Though Enell’s artistic practice includes photography, video, installation and sculpture, her recent work is marked by a sparse surreality. Each composition features a central object or figure – or a hybrid of the two – floating in the void of a monochromatic ground. Enell strips her subjects of any surrounding atmosphere as though they were objects of study, offered to viewers for their undistracted contemplation.  

Whether haunting or sweetly funny, Enell’s compositions often feature altered subjects and objects. Split Bed (2019), for instance, represents a double bed that has been cleaved through the middle to expose a marbled, meaty interior. Here, the venue of restful dreams, intimacy, and carnality is shot through with a threat of violence imagined with Enell’s soft touch. In Somehow connecting (2019), by contrast, two figures with multiple malformed heads reach out to lock hands with each other in a touching display of attachment.  

Like the Surrealists who preceded her, Enell uses language as a point of inquiry in her practice. Works such as Man eater (2019) and Nosy (2022) literalize common turns-of-phrases, exposing the surreality intrinsic to language itself. Elsewhere, she imbues her works with irreverent humor through her titles, as in Scissors Bad (2022), which functions like a reprimand of the corresponding drawing of anthropomorphized scissors. The scissors stare at the viewer with innocent, unblinking eyes as if cheekily whispering, “who, me?”   

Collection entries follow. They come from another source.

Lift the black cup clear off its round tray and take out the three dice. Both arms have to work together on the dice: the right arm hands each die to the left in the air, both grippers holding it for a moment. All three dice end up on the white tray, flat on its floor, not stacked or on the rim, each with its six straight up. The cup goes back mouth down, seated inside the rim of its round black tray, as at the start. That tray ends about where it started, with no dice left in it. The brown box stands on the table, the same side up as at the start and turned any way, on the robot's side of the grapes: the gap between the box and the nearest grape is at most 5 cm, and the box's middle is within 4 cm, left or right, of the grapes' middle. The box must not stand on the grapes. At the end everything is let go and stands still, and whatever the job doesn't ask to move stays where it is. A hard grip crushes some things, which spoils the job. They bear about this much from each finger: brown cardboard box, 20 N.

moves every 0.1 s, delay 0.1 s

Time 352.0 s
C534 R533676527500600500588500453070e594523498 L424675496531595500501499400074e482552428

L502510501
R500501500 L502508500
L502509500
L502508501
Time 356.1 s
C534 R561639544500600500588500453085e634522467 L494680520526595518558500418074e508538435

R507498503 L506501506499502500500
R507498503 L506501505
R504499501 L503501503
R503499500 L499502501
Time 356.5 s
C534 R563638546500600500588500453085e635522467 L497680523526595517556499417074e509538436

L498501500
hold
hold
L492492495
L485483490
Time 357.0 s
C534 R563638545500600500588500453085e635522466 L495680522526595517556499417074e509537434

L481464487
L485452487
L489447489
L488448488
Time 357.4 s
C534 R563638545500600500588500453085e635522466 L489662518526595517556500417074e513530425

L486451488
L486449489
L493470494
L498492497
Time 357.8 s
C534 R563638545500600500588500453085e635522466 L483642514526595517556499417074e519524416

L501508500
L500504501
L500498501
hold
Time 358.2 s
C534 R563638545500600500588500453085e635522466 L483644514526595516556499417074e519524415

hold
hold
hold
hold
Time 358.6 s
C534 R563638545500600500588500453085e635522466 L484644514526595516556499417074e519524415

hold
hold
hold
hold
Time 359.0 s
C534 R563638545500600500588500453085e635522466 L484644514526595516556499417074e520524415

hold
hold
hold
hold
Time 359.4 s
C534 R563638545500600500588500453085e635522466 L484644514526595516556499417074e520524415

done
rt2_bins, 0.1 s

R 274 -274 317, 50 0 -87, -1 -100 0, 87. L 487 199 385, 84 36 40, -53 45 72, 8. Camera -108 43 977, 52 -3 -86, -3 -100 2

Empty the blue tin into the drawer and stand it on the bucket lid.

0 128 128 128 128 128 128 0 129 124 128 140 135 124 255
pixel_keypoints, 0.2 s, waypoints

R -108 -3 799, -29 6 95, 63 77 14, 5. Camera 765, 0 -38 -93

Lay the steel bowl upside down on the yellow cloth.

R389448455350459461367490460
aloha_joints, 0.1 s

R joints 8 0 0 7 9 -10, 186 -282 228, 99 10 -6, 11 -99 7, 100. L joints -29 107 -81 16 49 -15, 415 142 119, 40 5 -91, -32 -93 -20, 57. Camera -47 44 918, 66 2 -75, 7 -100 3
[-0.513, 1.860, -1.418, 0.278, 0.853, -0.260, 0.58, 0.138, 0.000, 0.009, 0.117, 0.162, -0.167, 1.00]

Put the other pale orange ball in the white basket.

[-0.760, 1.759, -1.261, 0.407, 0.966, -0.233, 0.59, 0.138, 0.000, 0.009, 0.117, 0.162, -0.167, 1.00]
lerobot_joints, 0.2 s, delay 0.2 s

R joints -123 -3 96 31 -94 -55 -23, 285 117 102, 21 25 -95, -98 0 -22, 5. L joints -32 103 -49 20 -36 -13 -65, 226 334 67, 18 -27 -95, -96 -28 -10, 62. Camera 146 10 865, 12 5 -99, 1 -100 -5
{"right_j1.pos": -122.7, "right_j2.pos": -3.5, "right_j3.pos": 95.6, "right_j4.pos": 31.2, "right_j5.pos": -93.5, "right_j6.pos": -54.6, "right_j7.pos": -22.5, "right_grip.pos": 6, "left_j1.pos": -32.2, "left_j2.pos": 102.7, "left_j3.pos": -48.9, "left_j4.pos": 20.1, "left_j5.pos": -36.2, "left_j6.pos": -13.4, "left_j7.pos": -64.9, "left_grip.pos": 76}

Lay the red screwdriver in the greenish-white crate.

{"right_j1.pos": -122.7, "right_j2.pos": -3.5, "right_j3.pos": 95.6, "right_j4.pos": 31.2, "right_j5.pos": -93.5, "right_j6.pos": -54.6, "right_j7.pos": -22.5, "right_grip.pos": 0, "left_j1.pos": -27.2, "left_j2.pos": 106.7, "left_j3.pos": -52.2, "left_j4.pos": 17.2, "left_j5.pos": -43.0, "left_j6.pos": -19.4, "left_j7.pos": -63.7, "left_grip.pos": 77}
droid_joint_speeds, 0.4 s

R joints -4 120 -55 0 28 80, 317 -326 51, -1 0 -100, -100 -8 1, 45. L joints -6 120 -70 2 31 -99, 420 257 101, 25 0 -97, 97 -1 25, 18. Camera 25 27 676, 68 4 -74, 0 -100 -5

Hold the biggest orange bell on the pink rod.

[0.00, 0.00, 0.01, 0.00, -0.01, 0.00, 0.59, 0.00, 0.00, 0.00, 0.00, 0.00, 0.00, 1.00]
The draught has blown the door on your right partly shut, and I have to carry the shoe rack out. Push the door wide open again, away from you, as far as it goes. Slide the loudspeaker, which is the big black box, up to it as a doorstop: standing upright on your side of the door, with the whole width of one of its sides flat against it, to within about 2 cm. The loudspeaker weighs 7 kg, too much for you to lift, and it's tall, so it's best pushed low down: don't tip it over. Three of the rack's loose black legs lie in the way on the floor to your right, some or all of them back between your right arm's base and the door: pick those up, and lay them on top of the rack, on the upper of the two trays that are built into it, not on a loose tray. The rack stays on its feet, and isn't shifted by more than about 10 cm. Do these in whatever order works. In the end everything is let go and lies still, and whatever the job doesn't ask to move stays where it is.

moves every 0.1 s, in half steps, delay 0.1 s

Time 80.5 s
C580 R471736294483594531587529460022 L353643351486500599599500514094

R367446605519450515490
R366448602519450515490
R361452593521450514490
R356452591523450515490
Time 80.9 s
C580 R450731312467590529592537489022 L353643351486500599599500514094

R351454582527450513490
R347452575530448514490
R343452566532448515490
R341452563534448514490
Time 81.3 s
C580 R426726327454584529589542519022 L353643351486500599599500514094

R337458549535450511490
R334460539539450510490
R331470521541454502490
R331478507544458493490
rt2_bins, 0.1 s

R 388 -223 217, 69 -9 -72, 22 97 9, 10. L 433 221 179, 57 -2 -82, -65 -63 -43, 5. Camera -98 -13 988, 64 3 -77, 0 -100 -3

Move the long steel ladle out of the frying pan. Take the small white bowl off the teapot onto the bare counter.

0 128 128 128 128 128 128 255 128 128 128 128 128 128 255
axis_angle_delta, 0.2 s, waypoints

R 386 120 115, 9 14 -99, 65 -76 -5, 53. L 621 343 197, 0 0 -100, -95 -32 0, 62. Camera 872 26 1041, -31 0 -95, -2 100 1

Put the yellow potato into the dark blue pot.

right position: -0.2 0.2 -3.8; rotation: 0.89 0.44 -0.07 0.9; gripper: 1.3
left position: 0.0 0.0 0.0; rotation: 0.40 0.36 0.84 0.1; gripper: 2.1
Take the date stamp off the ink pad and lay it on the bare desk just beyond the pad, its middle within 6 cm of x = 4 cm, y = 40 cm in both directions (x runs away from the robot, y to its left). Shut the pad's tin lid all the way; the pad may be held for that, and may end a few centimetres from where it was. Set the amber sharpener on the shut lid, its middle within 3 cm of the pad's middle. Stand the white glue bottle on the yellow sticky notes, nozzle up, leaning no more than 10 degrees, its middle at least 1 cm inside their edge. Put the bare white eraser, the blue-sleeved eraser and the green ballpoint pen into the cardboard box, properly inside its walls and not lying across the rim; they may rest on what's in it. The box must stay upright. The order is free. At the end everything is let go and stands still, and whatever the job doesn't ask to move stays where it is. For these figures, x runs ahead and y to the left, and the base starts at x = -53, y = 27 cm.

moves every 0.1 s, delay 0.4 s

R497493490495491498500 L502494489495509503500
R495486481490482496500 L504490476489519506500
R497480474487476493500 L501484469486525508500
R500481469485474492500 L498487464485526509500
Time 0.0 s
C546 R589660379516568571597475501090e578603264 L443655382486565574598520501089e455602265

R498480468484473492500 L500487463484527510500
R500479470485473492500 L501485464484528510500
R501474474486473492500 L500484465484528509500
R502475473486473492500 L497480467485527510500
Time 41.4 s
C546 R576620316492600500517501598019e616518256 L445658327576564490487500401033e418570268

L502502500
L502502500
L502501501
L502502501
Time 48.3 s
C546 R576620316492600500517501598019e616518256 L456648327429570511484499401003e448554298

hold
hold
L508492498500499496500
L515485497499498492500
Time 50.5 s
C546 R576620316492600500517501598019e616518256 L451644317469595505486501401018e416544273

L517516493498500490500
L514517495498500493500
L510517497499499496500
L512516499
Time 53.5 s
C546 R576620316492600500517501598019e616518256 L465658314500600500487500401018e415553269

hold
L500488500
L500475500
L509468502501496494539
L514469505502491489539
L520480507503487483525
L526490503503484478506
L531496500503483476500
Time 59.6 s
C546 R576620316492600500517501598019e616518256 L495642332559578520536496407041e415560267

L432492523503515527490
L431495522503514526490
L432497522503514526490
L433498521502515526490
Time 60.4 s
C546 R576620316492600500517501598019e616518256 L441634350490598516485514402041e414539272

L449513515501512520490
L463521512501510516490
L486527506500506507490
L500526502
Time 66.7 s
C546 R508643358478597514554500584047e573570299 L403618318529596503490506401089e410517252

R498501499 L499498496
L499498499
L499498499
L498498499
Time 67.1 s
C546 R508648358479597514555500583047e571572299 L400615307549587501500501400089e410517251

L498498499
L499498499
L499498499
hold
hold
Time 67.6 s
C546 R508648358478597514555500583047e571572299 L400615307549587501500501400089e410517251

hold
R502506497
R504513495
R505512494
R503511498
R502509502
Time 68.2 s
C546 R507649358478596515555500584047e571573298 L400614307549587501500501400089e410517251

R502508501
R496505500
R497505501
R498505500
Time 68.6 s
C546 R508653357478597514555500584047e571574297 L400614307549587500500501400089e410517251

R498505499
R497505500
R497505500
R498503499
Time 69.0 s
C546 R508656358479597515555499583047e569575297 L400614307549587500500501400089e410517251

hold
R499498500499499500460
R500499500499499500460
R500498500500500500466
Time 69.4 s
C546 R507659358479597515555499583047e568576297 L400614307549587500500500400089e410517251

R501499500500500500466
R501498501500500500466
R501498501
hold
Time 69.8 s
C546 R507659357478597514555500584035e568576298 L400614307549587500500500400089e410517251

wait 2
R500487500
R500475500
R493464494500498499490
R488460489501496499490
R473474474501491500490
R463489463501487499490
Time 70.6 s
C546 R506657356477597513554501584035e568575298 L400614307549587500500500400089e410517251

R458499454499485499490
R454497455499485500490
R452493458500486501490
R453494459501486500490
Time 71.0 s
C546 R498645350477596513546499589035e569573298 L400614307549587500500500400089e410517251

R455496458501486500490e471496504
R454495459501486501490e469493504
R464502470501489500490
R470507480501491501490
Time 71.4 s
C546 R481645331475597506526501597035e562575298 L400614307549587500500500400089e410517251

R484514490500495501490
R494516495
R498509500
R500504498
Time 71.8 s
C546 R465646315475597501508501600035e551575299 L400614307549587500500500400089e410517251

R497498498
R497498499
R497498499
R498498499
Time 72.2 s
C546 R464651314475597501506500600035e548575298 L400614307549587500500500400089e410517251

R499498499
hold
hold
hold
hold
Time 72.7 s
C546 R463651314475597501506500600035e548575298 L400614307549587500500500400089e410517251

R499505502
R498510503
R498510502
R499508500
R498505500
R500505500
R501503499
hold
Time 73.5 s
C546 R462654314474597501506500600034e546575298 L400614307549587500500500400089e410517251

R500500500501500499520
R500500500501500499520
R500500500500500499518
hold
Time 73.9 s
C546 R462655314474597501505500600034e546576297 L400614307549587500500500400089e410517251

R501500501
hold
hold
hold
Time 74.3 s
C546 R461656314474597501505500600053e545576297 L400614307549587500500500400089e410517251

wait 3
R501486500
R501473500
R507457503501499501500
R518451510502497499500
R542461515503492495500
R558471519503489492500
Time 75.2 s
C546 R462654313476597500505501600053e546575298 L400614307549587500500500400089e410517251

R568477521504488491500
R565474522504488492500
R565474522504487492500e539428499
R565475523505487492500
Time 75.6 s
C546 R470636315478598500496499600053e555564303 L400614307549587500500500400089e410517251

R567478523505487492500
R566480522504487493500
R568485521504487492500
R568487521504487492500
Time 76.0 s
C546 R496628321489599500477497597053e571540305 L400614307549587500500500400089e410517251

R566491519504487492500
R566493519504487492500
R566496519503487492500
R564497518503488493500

Like stray, often strange ideas that drift through semi-conscious thought, Enell’s drawings and paintings are novel negotiations of language and the material world. Issuing through her formal constraints, Enell’s subjects are imbued with a delicate, quiet charge—one that each viewer will activate in their own way.  

 

Mia Enell (b. 1967, in Gothenburg, Sweden; lives and works in New York, NY) is a graduate from Nyckelvik Art School in Stockholm (1987) and received her DSNAP (MFA equivalent) from ENSBA: the Art Academy “Beaux-Arts” in Paris (1992). Enell has held solo exhibitions with Bienvenu Steinberg & J, New York, NY, US; Center for Openness and Dialogue, Tirana, ALB; Emmanuel Barbault Gallery, New York, NY; Edward Mitterrand Gallery, Geneva, CH; Son Espace Gallery, Girona, ES; Luxe Gallery, New York, NY, US; UP&CO, New York, NY, US and London, UK; National Nordic Museum (two-person exhibition), Seattle, WA, US; among others. Her work has been included in group exhibitions at The Drawing Room Biennial, London, UK; Carlier Gebauer Gallery Berlin, DE; Colgate University Museum, New York, NY; Kulturhuset, Stockholm, SE; National Hellenic Museum, Chicago, US: Elga Wimmer Gallery; New York, NY, US; Third Streaming, New York, NY, US; Musée des Beaux Arts, Mons, BE; Quai Malaquais, ENSBA, Paris, FR; Centre Regional d’Art Contemporain, Sète, FR; among others. Enell has works included in collections around the world, including Los Angeles Country Museum of Art, Los Angeles, CA, US; National Public Art Agency, Stockholm, SE; Caisse des Dépôts et Consignation, Paris, FR; FNAC – Fonds National d’Art Contemporain, Paris, FR, among others.